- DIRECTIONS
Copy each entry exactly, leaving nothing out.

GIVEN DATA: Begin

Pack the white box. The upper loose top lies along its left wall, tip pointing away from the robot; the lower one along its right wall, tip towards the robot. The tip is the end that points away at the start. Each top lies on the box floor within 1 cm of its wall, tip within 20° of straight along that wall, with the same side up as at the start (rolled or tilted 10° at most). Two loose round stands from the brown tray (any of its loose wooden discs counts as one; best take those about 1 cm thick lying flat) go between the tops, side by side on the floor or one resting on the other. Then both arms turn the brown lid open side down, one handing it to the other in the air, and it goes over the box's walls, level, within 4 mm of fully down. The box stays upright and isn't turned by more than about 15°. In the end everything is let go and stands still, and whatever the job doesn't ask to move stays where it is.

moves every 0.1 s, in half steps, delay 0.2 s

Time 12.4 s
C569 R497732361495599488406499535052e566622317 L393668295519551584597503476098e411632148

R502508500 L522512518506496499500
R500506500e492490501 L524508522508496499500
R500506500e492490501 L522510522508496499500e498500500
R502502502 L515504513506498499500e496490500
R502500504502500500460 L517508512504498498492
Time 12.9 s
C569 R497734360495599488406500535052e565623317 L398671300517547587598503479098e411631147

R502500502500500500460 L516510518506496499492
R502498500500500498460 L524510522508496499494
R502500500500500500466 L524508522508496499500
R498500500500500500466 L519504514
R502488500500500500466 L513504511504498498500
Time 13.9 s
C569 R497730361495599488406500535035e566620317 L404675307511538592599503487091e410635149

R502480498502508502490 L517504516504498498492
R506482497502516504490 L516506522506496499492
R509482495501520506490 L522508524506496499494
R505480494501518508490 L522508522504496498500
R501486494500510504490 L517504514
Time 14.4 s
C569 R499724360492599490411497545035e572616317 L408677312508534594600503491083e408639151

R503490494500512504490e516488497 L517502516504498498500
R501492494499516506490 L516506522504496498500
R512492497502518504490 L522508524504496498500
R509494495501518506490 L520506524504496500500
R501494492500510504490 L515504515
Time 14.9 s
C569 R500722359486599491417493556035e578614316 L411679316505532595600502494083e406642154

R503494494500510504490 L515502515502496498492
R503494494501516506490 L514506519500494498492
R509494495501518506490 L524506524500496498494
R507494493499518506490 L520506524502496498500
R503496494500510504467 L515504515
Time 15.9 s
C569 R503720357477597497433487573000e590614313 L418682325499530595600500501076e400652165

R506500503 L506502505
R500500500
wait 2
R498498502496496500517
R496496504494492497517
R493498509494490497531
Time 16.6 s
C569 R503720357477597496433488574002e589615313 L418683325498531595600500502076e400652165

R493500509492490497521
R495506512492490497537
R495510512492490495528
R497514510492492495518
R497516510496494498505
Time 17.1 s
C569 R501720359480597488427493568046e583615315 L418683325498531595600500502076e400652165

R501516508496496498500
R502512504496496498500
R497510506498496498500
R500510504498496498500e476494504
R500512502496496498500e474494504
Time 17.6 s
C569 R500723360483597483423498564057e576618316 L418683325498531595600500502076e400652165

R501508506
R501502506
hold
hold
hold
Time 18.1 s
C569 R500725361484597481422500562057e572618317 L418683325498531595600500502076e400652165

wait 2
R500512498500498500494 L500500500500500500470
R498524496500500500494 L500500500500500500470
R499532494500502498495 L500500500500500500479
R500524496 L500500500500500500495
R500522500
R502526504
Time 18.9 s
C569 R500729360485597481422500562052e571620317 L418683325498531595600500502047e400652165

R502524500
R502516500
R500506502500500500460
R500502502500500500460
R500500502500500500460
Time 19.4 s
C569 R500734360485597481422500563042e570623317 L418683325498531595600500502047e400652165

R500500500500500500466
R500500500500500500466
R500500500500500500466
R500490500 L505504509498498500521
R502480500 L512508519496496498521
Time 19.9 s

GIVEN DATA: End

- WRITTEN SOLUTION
Pack the white box. The upper loose top lies along its left wall, tip pointing away from the robot; the lower one along its right wall, tip towards the robot. The tip is the end that points away at the start. Each top lies on the box floor within 1 cm of its wall, tip within 20° of straight along that wall, with the same side up as at the start (rolled or tilted 10° at most). Two loose round stands from the brown tray (any of its loose wooden discs counts as one; best take those about 1 cm thick lying flat) go between the tops, side by side on the floor or one resting on the other. Then both arms turn the brown lid open side down, one handing it to the other in the air, and it goes over the box's walls, level, within 4 mm of fully down. The box stays upright and isn't turned by more than about 15°. In the end everything is let go and stands still, and whatever the job doesn't ask to move stays where it is.

moves every 0.1 s, in half steps, delay 0.2 s

Time 12.4 s
C569 R497732361495599488406499535052e566622317 L393668295519551584597503476098e411632148

R502508500 L522512518506496499500
R500506500e492490501 L524508522508496499500
R500506500e492490501 L522510522508496499500e498500500
R502502502 L515504513506498499500e496490500
R502500504502500500460 L517508512504498498492
Time 12.9 s
C569 R497734360495599488406500535052e565623317 L398671300517547587598503479098e411631147

R502500502500500500460 L516510518506496499492
R502498500500500498460 L524510522508496499494
R502500500500500500466 L524508522508496499500
R498500500500500500466 L519504514
R502488500500500500466 L513504511504498498500
Time 13.9 s
C569 R497730361495599488406500535035e566620317 L404675307511538592599503487091e410635149

R502480498502508502490 L517504516504498498492
R506482497502516504490 L516506522506496499492
R509482495501520506490 L522508524506496499494
R505480494501518508490 L522508522504496498500
R501486494500510504490 L517504514
Time 14.4 s
C569 R499724360492599490411497545035e572616317 L408677312508534594600503491083e408639151

R503490494500512504490e516488497 L517502516504498498500
R501492494499516506490 L516506522504496498500
R512492497502518504490 L522508524504496498500
R509494495501518506490 L520506524504496500500
R501494492500510504490 L515504515
Time 14.9 s
C569 R500722359486599491417493556035e578614316 L411679316505532595600502494083e406642154

R503494494500510504490 L515502515502496498492
R503494494501516506490 L514506519500494498492
R509494495501518506490 L524506524500496498494
R507494493499518506490 L520506524502496498500
R503496494500510504467 L515504515
Time 15.9 s
C569 R503720357477597497433487573000e590614313 L418682325499530595600500501076e400652165

R506500503 L506502505
R500500500
wait 2
R498498502496496500517
R496496504494492497517
R493498509494490497531
Time 16.6 s
C569 R503720357477597496433488574002e589615313 L418683325498531595600500502076e400652165

R493500509492490497521
R495506512492490497537
R495510512492490495528
R497514510492492495518
R497516510496494498505
Time 17.1 s
C569 R501720359480597488427493568046e583615315 L418683325498531595600500502076e400652165

R501516508496496498500
R502512504496496498500
R497510506498496498500
R500510504498496498500e476494504
R500512502496496498500e474494504
Time 17.6 s
C569 R500723360483597483423498564057e576618316 L418683325498531595600500502076e400652165

R501508506
R501502506
hold
hold
hold
Time 18.1 s
C569 R500725361484597481422500562057e572618317 L418683325498531595600500502076e400652165

wait 2
R500512498500498500494 L500500500500500500470
R498524496500500500494 L500500500500500500470
R499532494500502498495 L500500500500500500479
R500524496 L500500500500500500495
R500522500
R502526504
Time 18.9 s
C569 R500729360485597481422500562052e571620317 L418683325498531595600500502047e400652165

R502524500
R502516500
R500506502500500500460
R500502502500500500460
R500500502500500500460
Time 19.4 s
C569 R500734360485597481422500563042e570623317 L418683325498531595600500502047e400652165

R500500500500500500466
R500500500500500500466
R500500500500500500466
R500490500 L505504509498498500521
R502480500 L512508519496496498521
Time 19.9 s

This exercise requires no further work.